Database Internals & Storage · Topic 112

Memory-mapped files (mmap) for vector storage

Memory-mapped files (mmap) let the operating system map a file on disk into the process’s virtual address space. The program accesses the file as if it were RAM; the OS pages in only the regions that are actually read, which is well-suited to the random-access pattern of nearest neighbor search over vectors in a vector database. This topic covers how mmap helps vector storage, trade-offs, and when to use it.

Summary

mmap maps a file into the process address space; the program reads/writes as if RAM; the OS pages in only accessed regions—good for random-access nearest neighbor over vectors.
VDBs store vector segments or index payloads in files and mmap them instead of loading full files into heap; reduces RAM use. OS page cache keeps hot pages in RAM; HNSW traversal and IVF probe benefit.
Often used for read-only immutable segments; writes go to WAL or mutable buffer. Drawbacks: page faults can make I/O less predictable; writes need copy-on-write or separate writable path.
Common in on-disk and hybrid VDBs to balance memory and latency.
Practical tip: prewarm key pages at startup to reduce cold p99; use mmap for read-only segments and WAL/mutable buffer for writes.

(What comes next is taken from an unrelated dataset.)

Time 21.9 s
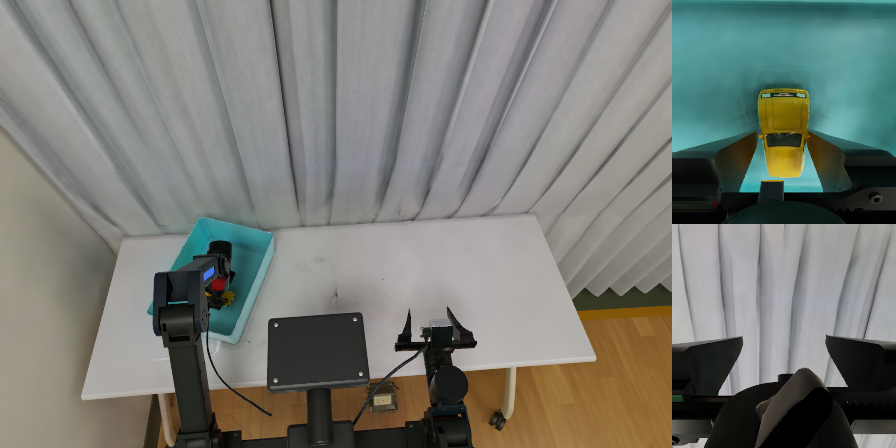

How mmap helps vector storage

VDBs can store vector segments or index payloads in files and mmap them instead of loading the full file into heap memory. That reduces RAM use (you don’t need to hold the entire dataset in memory), and the OS cache and page cache naturally keep hot pages in RAM. Random reads during graph traversal (e.g. HNSW) or IVF probe benefit from this pattern.

Pipeline: at startup or when a segment is sealed, mmap the file; query touches pages as it traverses the index; OS faults in only accessed pages; hot pages stay in page cache. Writes go to WAL or mutable buffer; new segments are written and mmap’d when immutable. This keeps the read path simple and memory footprint bounded.

Trade-offs and when to use mmap

Drawbacks: mmap I/O can be less predictable under load (page faults), and writes usually require a different path (copy-on-write or separate writable files). It’s a common technique in on-disk and hybrid VDBs to balance memory usage and latency.

Trade-off: lower RAM use and no explicit load step vs. less predictable p99 due to page faults. Practical tip: for strict latency SLOs, prewarm frequently accessed pages or use in-memory index; for large indexes where full load is not possible, mmap with adequate cache is the standard approach.

Frequently Asked Questions

Why not just read the whole file into RAM?

For large indexes (e.g. billions of vectors), loading the full file would exceed RAM or cause long startup. mmap lets you use only the pages you touch; the OS keeps hot pages in the page cache so repeated access is fast without explicit application-level caching.

Can I use mmap for writes?

mmap can be writable, but in-place updates complicate immutable segment design and crash consistency. Most VDBs use mmap for read-only segments and send writes to a WAL or mutable buffer; new segments are then written and mmap’d when sealed.

Why can mmap latency be unpredictable?

First access to a page triggers a page fault and disk I/O; under mixed or cold workload, many faults can occur and p99 latency can spike. Prewarming (touching key pages at startup) or adequate cache size helps; for strict SLOs, in-memory or preloaded indexes may be preferred.

Does mmap work with tiered storage?

Typically mmap is used for local disk (or fast NVMe). For tiered storage, cold data on S3 is usually read via normal I/O or a separate load path, not mmap, because object storage isn’t a local filesystem. Hot tier can still be mmap’d.